Statement on House Energy & Commerce Committee Passing Dangerous Bill to Ramp up Drug War Punishment

Statement March 24, 2023
Media Contact

Contact: 
Matt Sutton 212-613-8026
[email protected]

Washington, D.C. – March 22, 2023 – Today, the House Energy & Commerce Committee passed the Halt All Lethal Trafficking of Fentanyl (HALT) Act (H.R. 467) out of committee (26 yea, 19 nay). This legislation would ramp up mandatory minimum sentencing for fentanyl-related substances. It would also permanently schedule all fentanyl-related substances as Schedule I without first testing them for benefits or harm.  

By putting fentanyl-related substances on Schedule I, they are criminalized the most harshly. Criminalization has led to a stronger, more potent illicit drug supply.  Of the few fentanyl-related substances tested on a limited basis by the FDA, at least one showed properties similar to the overdose-reversing medication naloxone. Others were found to be completely harmless and should never have been classified as Schedule I. Under this legislation, people will be criminalized regardless of the science. Yet, members of Congress continue to double down on the disproven, failed approach of drug prohibition at the expense of people’s lives.  

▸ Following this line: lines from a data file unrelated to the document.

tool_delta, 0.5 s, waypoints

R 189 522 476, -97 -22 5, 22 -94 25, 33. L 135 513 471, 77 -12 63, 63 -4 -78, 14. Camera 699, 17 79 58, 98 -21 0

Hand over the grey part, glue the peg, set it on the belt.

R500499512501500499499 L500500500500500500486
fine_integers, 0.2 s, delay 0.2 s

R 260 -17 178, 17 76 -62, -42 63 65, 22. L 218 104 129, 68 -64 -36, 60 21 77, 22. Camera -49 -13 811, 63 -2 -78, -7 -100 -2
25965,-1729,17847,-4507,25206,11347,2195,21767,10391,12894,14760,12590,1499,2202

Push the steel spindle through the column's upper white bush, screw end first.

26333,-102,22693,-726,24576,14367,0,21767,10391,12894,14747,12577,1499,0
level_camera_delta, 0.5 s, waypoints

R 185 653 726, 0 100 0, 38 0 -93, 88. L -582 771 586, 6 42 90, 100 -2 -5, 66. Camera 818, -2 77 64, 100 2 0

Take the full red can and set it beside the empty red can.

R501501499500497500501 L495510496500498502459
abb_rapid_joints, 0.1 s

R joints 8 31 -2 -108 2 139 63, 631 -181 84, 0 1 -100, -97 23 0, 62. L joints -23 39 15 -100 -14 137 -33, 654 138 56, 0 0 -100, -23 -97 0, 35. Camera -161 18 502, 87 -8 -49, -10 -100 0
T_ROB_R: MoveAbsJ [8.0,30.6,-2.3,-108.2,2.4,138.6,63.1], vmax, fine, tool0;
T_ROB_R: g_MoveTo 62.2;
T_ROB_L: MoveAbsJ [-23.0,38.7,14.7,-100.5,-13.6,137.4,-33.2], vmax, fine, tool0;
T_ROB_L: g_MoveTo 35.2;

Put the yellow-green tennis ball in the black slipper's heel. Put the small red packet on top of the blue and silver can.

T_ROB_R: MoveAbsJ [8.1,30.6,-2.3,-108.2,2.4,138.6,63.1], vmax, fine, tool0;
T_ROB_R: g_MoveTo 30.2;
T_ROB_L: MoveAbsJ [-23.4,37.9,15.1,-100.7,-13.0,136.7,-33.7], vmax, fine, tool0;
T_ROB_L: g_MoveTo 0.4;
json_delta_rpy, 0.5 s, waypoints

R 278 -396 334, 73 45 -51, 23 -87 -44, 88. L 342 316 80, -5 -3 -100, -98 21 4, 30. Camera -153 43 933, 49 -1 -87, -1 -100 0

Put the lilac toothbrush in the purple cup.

In response, Maritza Perez Medina, Director of the Office of Federal Affairs at the Drug Policy Alliance, released the following statement: 

“We all want to turn the tide on the overdose crisis, which has already claimed the lives of hundreds of thousands of our friends, family members and neighbors. But increasing drug war criminalization is a disproven, failed strategy. The reason illicit fentanyl analogues have overtaken our drug supply is because of crackdowns on heroin. Now, the classwide scheduling of fentanyl-related substances is leading to even more potent opioids and tranquilizers as a result.  

“By voting in favor of a version of the HALT Fentanyl Act that doubles down on mandatory minimums, proponents of permanent class-wide scheduling are showing their true colors. The goal is not to address the overdose crisis and keep people alive. The goal is to grandstand using tough-on-crime rhetoric of the past to control communities and provide a false sense of safety. This approach is not only counterproductive to addressing the issue of overdose, but it will continue to disproportionately impact Black, Latinx and Indigenous communities because of targeted enforcement and oversurveillance. 

“We call on other House members and the Senate to reject fearmongering and criminalization. Congress must oppose this unprecedented and dangerous approach of making classwide scheduling of fentanyl-related substances permanent. To do this without even testing these substances for medical potential and harm is not only irresponsible, but also undoes decades of effort to reduce senseless drug war punishment, racial inequity and mass incarceration. And it risks creating a far stronger, more potent, more unpredictable illicit drug supply.  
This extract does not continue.